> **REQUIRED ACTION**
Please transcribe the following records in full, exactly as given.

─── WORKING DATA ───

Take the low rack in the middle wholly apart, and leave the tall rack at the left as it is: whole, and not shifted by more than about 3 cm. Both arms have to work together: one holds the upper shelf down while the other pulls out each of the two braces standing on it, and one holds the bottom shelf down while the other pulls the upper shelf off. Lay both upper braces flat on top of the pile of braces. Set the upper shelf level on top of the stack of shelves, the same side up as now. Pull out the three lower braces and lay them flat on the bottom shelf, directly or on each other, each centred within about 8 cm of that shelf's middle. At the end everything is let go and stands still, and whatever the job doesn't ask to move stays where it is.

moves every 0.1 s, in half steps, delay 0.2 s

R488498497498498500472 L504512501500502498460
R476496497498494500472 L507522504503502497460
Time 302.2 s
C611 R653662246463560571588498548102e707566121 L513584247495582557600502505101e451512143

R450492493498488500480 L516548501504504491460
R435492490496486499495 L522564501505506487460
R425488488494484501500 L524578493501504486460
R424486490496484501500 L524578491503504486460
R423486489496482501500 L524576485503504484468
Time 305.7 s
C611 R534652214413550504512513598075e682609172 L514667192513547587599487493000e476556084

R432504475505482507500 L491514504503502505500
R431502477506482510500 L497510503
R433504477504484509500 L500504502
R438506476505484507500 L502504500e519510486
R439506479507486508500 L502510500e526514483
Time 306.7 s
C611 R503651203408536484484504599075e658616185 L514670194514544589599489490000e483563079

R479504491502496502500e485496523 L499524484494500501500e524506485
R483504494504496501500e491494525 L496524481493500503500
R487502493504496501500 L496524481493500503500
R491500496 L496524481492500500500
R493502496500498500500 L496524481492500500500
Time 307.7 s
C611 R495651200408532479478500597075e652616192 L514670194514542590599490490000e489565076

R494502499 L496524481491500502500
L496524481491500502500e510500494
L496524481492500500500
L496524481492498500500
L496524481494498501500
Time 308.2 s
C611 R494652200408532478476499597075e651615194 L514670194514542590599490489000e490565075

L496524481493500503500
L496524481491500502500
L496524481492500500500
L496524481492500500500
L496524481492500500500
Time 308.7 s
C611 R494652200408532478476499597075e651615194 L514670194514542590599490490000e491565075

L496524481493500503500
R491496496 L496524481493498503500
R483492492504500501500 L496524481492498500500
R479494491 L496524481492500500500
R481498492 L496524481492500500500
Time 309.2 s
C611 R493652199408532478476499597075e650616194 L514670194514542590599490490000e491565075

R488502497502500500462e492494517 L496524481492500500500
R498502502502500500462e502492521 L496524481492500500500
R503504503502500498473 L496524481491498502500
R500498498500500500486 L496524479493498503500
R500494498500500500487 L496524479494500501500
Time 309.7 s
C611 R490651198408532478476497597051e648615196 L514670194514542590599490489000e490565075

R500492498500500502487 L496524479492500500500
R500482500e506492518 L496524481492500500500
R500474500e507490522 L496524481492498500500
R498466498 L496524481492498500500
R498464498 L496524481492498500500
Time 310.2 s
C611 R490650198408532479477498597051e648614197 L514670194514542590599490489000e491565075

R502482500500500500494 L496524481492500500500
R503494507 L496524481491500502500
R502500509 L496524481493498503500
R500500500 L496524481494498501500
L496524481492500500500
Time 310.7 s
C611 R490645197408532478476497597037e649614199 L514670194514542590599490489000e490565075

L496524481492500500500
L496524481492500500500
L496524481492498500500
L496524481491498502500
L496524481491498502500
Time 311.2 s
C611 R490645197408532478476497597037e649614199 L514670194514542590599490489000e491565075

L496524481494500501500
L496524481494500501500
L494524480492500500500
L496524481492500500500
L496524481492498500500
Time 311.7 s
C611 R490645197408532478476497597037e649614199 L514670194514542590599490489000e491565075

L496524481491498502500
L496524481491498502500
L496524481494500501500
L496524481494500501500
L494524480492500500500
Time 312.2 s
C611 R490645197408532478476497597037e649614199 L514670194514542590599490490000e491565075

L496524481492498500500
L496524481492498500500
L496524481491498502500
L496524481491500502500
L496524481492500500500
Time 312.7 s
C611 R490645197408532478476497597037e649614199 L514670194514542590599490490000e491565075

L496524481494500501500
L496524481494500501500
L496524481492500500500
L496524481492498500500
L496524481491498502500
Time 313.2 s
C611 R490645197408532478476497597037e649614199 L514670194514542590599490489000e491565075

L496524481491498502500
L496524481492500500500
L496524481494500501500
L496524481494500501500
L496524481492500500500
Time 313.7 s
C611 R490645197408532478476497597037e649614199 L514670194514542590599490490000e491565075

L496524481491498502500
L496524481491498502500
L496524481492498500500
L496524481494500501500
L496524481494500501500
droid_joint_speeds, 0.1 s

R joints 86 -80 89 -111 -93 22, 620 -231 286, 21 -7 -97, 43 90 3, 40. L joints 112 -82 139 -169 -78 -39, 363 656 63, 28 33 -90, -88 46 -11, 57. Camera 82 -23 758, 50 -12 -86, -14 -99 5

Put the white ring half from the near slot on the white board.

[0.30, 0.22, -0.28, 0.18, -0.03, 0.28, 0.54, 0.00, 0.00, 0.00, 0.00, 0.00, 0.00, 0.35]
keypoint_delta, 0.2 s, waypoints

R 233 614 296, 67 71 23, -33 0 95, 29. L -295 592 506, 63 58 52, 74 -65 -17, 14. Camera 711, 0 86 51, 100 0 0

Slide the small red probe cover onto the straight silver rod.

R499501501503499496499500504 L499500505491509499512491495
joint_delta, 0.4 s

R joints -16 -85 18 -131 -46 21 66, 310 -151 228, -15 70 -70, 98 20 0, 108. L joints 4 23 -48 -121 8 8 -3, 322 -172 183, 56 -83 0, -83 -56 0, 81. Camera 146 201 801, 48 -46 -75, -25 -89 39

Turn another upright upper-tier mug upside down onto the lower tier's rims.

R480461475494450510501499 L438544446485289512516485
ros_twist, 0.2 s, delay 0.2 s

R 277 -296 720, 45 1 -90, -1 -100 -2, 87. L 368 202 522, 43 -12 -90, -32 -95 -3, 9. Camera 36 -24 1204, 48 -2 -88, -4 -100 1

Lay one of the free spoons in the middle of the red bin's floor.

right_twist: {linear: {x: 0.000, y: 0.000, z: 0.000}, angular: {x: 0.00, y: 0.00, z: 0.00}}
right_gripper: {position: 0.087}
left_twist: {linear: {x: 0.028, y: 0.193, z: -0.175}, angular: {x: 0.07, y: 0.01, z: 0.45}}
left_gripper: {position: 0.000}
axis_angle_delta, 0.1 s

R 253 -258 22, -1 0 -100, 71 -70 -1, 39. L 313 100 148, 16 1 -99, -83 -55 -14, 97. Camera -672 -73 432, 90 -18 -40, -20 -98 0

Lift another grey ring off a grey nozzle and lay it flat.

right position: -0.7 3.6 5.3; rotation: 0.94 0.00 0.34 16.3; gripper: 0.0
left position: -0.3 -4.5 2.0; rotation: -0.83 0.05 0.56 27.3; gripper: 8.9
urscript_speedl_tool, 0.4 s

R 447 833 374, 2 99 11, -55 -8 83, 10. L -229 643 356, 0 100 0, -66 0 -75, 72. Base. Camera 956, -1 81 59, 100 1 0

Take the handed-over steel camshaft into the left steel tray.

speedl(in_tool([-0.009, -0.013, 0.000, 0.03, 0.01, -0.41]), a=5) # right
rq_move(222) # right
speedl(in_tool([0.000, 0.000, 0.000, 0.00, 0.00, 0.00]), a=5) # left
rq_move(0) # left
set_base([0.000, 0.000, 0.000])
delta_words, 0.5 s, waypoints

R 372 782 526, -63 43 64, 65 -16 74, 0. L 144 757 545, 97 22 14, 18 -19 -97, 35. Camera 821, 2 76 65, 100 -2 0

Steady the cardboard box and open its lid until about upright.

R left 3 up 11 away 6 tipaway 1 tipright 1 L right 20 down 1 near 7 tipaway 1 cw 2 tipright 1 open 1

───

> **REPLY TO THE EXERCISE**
Take the low rack in the middle wholly apart, and leave the tall rack at the left as it is: whole, and not shifted by more than about 3 cm. Both arms have to work together: one holds the upper shelf down while the other pulls out each of the two braces standing on it, and one holds the bottom shelf down while the other pulls the upper shelf off. Lay both upper braces flat on top of the pile of braces. Set the upper shelf level on top of the stack of shelves, the same side up as now. Pull out the three lower braces and lay them flat on the bottom shelf, directly or on each other, each centred within about 8 cm of that shelf's middle. At the end everything is let go and stands still, and whatever the job doesn't ask to move stays where it is.

moves every 0.1 s, in half steps, delay 0.2 s

R488498497498498500472 L504512501500502498460
R476496497498494500472 L507522504503502497460
Time 302.2 s
C611 R653662246463560571588498548102e707566121 L513584247495582557600502505101e451512143

R450492493498488500480 L516548501504504491460
R435492490496486499495 L522564501505506487460
R425488488494484501500 L524578493501504486460
R424486490496484501500 L524578491503504486460
R423486489496482501500 L524576485503504484468
Time 305.7 s
C611 R534652214413550504512513598075e682609172 L514667192513547587599487493000e476556084

R432504475505482507500 L491514504503502505500
R431502477506482510500 L497510503
R433504477504484509500 L500504502
R438506476505484507500 L502504500e519510486
R439506479507486508500 L502510500e526514483
Time 306.7 s
C611 R503651203408536484484504599075e658616185 L514670194514544589599489490000e483563079

R479504491502496502500e485496523 L499524484494500501500e524506485
R483504494504496501500e491494525 L496524481493500503500
R487502493504496501500 L496524481493500503500
R491500496 L496524481492500500500
R493502496500498500500 L496524481492500500500
Time 307.7 s
C611 R495651200408532479478500597075e652616192 L514670194514542590599490490000e489565076

R494502499 L496524481491500502500
L496524481491500502500e510500494
L496524481492500500500
L496524481492498500500
L496524481494498501500
Time 308.2 s
C611 R494652200408532478476499597075e651615194 L514670194514542590599490489000e490565075

L496524481493500503500
L496524481491500502500
L496524481492500500500
L496524481492500500500
L496524481492500500500
Time 308.7 s
C611 R494652200408532478476499597075e651615194 L514670194514542590599490490000e491565075

L496524481493500503500
R491496496 L496524481493498503500
R483492492504500501500 L496524481492498500500
R479494491 L496524481492500500500
R481498492 L496524481492500500500
Time 309.2 s
C611 R493652199408532478476499597075e650616194 L514670194514542590599490490000e491565075

R488502497502500500462e492494517 L496524481492500500500
R498502502502500500462e502492521 L496524481492500500500
R503504503502500498473 L496524481491498502500
R500498498500500500486 L496524479493498503500
R500494498500500500487 L496524479494500501500
Time 309.7 s
C611 R490651198408532478476497597051e648615196 L514670194514542590599490489000e490565075

R500492498500500502487 L496524479492500500500
R500482500e506492518 L496524481492500500500
R500474500e507490522 L496524481492498500500
R498466498 L496524481492498500500
R498464498 L496524481492498500500
Time 310.2 s
C611 R490650198408532479477498597051e648614197 L514670194514542590599490489000e491565075

R502482500500500500494 L496524481492500500500
R503494507 L496524481491500502500
R502500509 L496524481493498503500
R500500500 L496524481494498501500
L496524481492500500500
Time 310.7 s
C611 R490645197408532478476497597037e649614199 L514670194514542590599490489000e490565075

L496524481492500500500
L496524481492500500500
L496524481492498500500
L496524481491498502500
L496524481491498502500
Time 311.2 s
C611 R490645197408532478476497597037e649614199 L514670194514542590599490489000e491565075

L496524481494500501500
L496524481494500501500
L494524480492500500500
L496524481492500500500
L496524481492498500500
Time 311.7 s
C611 R490645197408532478476497597037e649614199 L514670194514542590599490489000e491565075

L496524481491498502500
L496524481491498502500
L496524481494500501500
L496524481494500501500
L494524480492500500500
Time 312.2 s
C611 R490645197408532478476497597037e649614199 L514670194514542590599490490000e491565075

L496524481492498500500
L496524481492498500500
L496524481491498502500
L496524481491500502500
L496524481492500500500
Time 312.7 s
C611 R490645197408532478476497597037e649614199 L514670194514542590599490490000e491565075

L496524481494500501500
L496524481494500501500
L496524481492500500500
L496524481492498500500
L496524481491498502500
Time 313.2 s
C611 R490645197408532478476497597037e649614199 L514670194514542590599490489000e491565075

L496524481491498502500
L496524481492500500500
L496524481494500501500
L496524481494500501500
L496524481492500500500
Time 313.7 s
C611 R490645197408532478476497597037e649614199 L514670194514542590599490490000e491565075

L496524481491498502500
L496524481491498502500
L496524481492498500500
L496524481494500501500
L496524481494500501500
droid_joint_speeds, 0.1 s

R joints 86 -80 89 -111 -93 22, 620 -231 286, 21 -7 -97, 43 90 3, 40. L joints 112 -82 139 -169 -78 -39, 363 656 63, 28 33 -90, -88 46 -11, 57. Camera 82 -23 758, 50 -12 -86, -14 -99 5

Put the white ring half from the near slot on the white board.

[0.30, 0.22, -0.28, 0.18, -0.03, 0.28, 0.54, 0.00, 0.00, 0.00, 0.00, 0.00, 0.00, 0.35]
keypoint_delta, 0.2 s, waypoints

R 233 614 296, 67 71 23, -33 0 95, 29. L -295 592 506, 63 58 52, 74 -65 -17, 14. Camera 711, 0 86 51, 100 0 0

Slide the small red probe cover onto the straight silver rod.

R499501501503499496499500504 L499500505491509499512491495
joint_delta, 0.4 s

R joints -16 -85 18 -131 -46 21 66, 310 -151 228, -15 70 -70, 98 20 0, 108. L joints 4 23 -48 -121 8 8 -3, 322 -172 183, 56 -83 0, -83 -56 0, 81. Camera 146 201 801, 48 -46 -75, -25 -89 39

Turn another upright upper-tier mug upside down onto the lower tier's rims.

R480461475494450510501499 L438544446485289512516485
ros_twist, 0.2 s, delay 0.2 s

R 277 -296 720, 45 1 -90, -1 -100 -2, 87. L 368 202 522, 43 -12 -90, -32 -95 -3, 9. Camera 36 -24 1204, 48 -2 -88, -4 -100 1

Lay one of the free spoons in the middle of the red bin's floor.

right_twist: {linear: {x: 0.000, y: 0.000, z: 0.000}, angular: {x: 0.00, y: 0.00, z: 0.00}}
right_gripper: {position: 0.087}
left_twist: {linear: {x: 0.028, y: 0.193, z: -0.175}, angular: {x: 0.07, y: 0.01, z: 0.45}}
left_gripper: {position: 0.000}
axis_angle_delta, 0.1 s

R 253 -258 22, -1 0 -100, 71 -70 -1, 39. L 313 100 148, 16 1 -99, -83 -55 -14, 97. Camera -672 -73 432, 90 -18 -40, -20 -98 0

Lift another grey ring off a grey nozzle and lay it flat.

right position: -0.7 3.6 5.3; rotation: 0.94 0.00 0.34 16.3; gripper: 0.0
left position: -0.3 -4.5 2.0; rotation: -0.83 0.05 0.56 27.3; gripper: 8.9
urscript_speedl_tool, 0.4 s

R 447 833 374, 2 99 11, -55 -8 83, 10. L -229 643 356, 0 100 0, -66 0 -75, 72. Base. Camera 956, -1 81 59, 100 1 0

Take the handed-over steel camshaft into the left steel tray.

speedl(in_tool([-0.009, -0.013, 0.000, 0.03, 0.01, -0.41]), a=5) # right
rq_move(222) # right
speedl(in_tool([0.000, 0.000, 0.000, 0.00, 0.00, 0.00]), a=5) # left
rq_move(0) # left
set_base([0.000, 0.000, 0.000])
delta_words, 0.5 s, waypoints

R 372 782 526, -63 43 64, 65 -16 74, 0. L 144 757 545, 97 22 14, 18 -19 -97, 35. Camera 821, 2 76 65, 100 -2 0

Steady the cardboard box and open its lid until about upright.

R left 3 up 11 away 6 tipaway 1 tipright 1 L right 20 down 1 near 7 tipaway 1 cw 2 tipright 1 open 1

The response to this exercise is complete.